Earth’s water example

Sample from a sphere

First, we will discuss methods of sampling from points on the beach ball in order to determine the proportion of water (blue regions) on the surface.

In class we sampled the beach ball and observed \(x = ?\) of \(n = ?\) observations were water.

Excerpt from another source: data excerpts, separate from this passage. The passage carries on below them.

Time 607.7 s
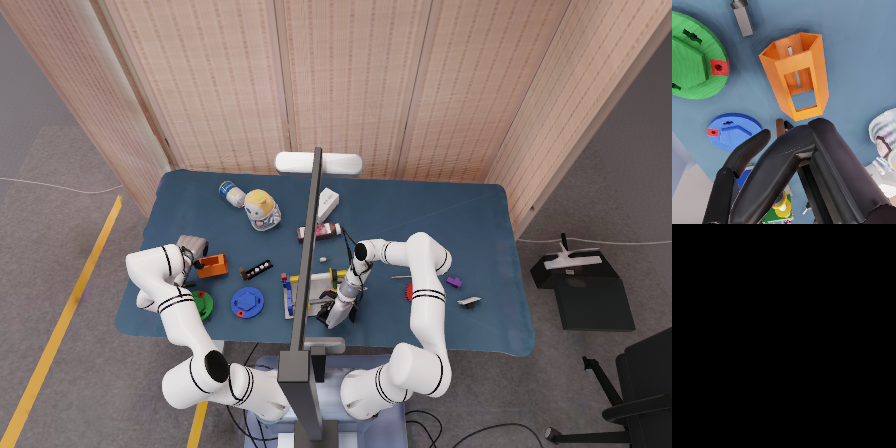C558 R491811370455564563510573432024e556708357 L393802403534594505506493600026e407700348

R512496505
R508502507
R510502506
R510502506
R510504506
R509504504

## notes for prop.test() and binom.test()
# x = number of "successes"
# n = total sample size
n = 2
x = 1

dat.globe <- data.frame(type = c("Water", "Land"), freq = c(x, n - x), prop = c(x, n - x) / n)
dat.globe
##    type freq prop
## 1 Water    1  0.5
## 2  Land    1  0.5
# binom.test() is an exact test for a binomial random variable
b.summary <- binom.test(x = x, n = n, p = 0.5, conf.level = 0.95)
b.summary
## 
##  Exact binomial test
## 
## data:  x and n
## number of successes = 1, number of trials = 2, p-value = 1
## alternative hypothesis: true probability of success is not equal to 0.5
## 95 percent confidence interval:
##  0.01257912 0.98742088
## sample estimates:
## probability of success 
##                    0.5
library(ggplot2)
p <- ggplot(data = subset(dat.globe, type == "Water"), aes(x = type, y = prop))
p <- p + geom_hline(yintercept = c(0, 1), alpha = 1/4)
p <- p + geom_bar(stat = "identity")
p <- p + geom_errorbar(aes(min = b.summary$conf.int[1], max = b.summary$conf.int[2]), width=0.25)
p <- p + geom_hline(yintercept = 0.71, colour = "red")
p <- p + scale_y_continuous(limits = c(0, 1))
p <- p + coord_flip() # flip the x and y axes for horizontal plot
print(p)

Questions to answer

  1. (2 p) Informally, determine whether the sampling strategy led to an unbiased or a biased estimate of the true proportion of water on the beach ball (assuming the ball has the same as the true amount of water on the earth’s surface, 71%).

In later weeks we will learn how to conduct a confidence interval to determine whether the sample was consistent with the population.


African countries in the UN example

Previously in class we collected data using a randomized experiment. We provided a priming number (X = 10 or 65, not actually a random number) then asked you two questions:

  1. Do you think the percentage of countries represented in the United Nations that are from Africa is higher or lower than X?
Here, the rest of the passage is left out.